Question

A thin flake of mica (n = 1.58) is used to cover one slit of a double-slit interference arrangement. The central point on the viewing screen is now occupied by what had been the seventh bright side fringe (m = 7). If $\mathit{\lambda }\mathbf{=}\mathbf{550}\mathbf{}\mathbf{\text{nm}}$ , what is the thickness of the mica?

Short answer

The thickness of mica is $6.64\mu \text{m}$.

Step-by-step solution

Identification of given data

The index of refraction for mica is $n=1.58$

The order of seventh fringe is $m=7$

The wavelength of light is $\lambda =550\text{nm}$

The thickness of the mica is found by using the formula for thin film interference for bright fringes.

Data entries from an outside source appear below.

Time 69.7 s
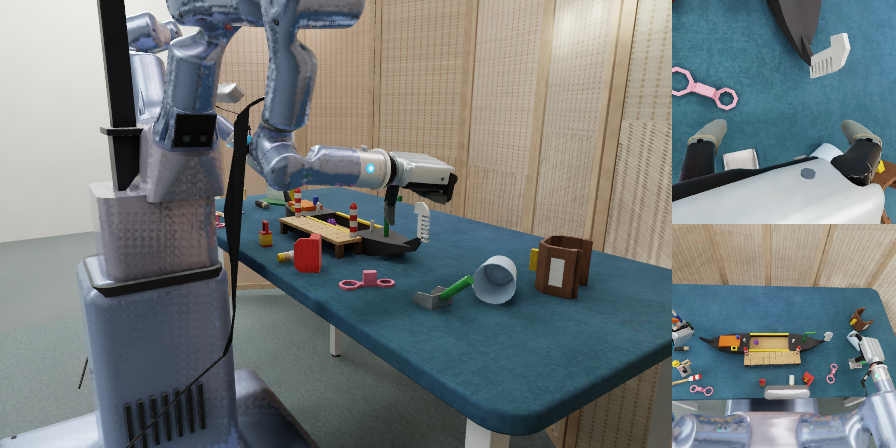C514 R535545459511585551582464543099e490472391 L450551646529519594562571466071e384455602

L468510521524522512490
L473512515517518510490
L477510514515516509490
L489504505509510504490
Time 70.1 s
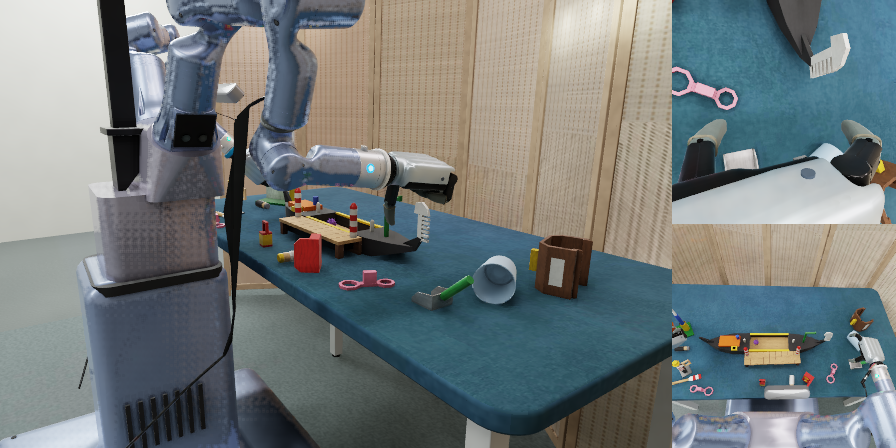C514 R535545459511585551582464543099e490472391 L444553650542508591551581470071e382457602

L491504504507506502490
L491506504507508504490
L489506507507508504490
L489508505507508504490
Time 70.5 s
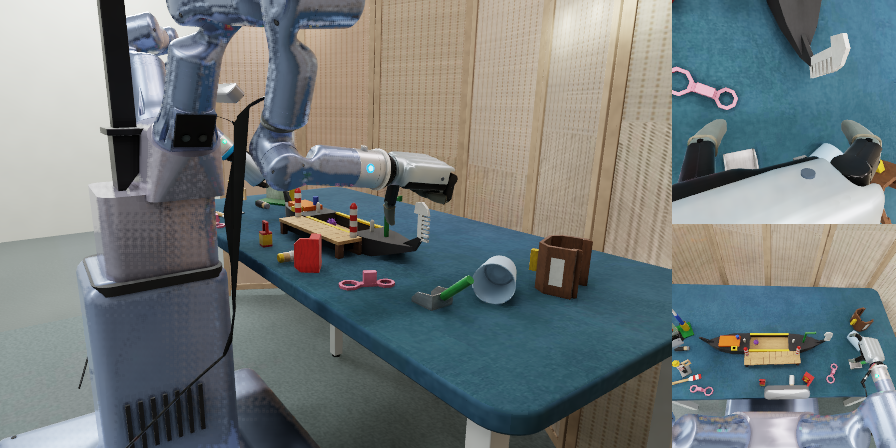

Determination of thickness of the mica

The thickness of the mica is given as:

$t=\frac{m\lambda }{n-1}$

Substitute all the values in equation.

$\begin{array}{rcl}t& =& \frac{\left(7\right)\left(550\text{nm}\right)}{1.58-1}\\ t& =& 6.64\times {10}^{-6}\text{m}\\ t& =& \left(6.64\times {10}^{-6}\text{m}\right)\left(\frac{1\mu \text{m}}{{10}^{-6}\text{m}}\right)\\ t& =& 6.64\mu \text{m}\end{array}$

Therefore, the thickness of mica is $6.64\mu \text{m}$.